Joeli points to other countries that have reformed parental leave to help even the playing field. Like Iceland - which offers each parent six months leave, with six weeks transferable between them – paid at 80% of average income. As Joeli prepares to launch the March of the Mummies protests, hoping to train policymakers' attention on the “motherhood penalty,” she is not optimistic about the prospect of change, as the government lurches from crisis to crisis.
“I sort of feel like at the minute the government is throwing poo at the wall and seeing what sticks. It’s just chaos.”
“They seem to appreciate the costs are extortionate, and to want women back in the workforce. They seem to have got the message. But they don’t seem to have any idea of how it’s gone wrong – we have the second most expensive childcare in the world – what is going on?”
She rejects policy ideas the Truss government had reportedly been considering – including weakening childcare centre staff-to-child ratios, and paying childcare cash directly to families in lieu of funded nursery places.
Joeli says handing funds to families would not help cash-strapped nurseries lower their costs, and warned under-pressure families would feel they needed to divert any spare money to bills, and there would be a risk the money could be misappropriated by an abusive parent.Broadening nursery ratios could hinder recruitment, as stretched early years workers found themselves with even more children to look after, she says.

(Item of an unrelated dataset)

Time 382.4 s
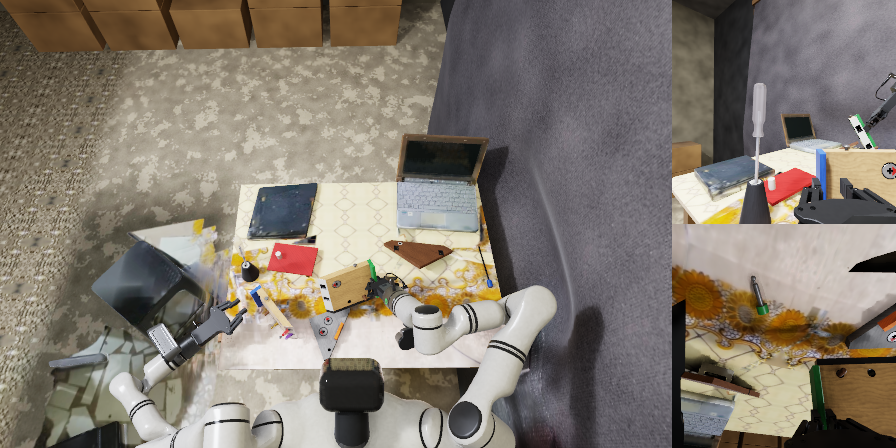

“It will only make childcare workers’ work more stressful, they are so badly paid and undervalued. Inevitably, it will just make that crisis get worse.”
PTS wants all childcare subsidies to begin at the end of parental leave and the government to boost funding so costs are capped at 5% of a household’s income. It also wants an increase in quality childcare, expanded Special Educational Needs (SEN) services, and for early childhood educators’ pay brought into line with schoolteachers’ remuneration to address staff shortages.
Responding to queries about what work was underway to address growing childcare expenses, a Department for Education spokesperson said: “We have spent more than £4 billion in each of the past five years to support families with the cost of childcare and thousands of parents are benefitting from government childcare support.
"Improving the cost, choice and availability of childcare for working parents is a key priority for this government. In July we set out our initial reform plans, including launching a consultation on staff to child ratios.
“We are exploring a wide range of options to make childcare more accessible and affordable for parents, but no decisions have been made.”
The Sunak government has signalled belt-tightening ahead, as it prepares to grapple with a multibillion-pound black hole in Britain's public finances.
But Joeli rejects any argument that the country cannot afford more spending, “Childcare is investment,” she insists. “It’s not a cost.
“All the evidence shows when you help women into work the economy grows...We need to invest in that infrastructure, so that parents can go back to work.”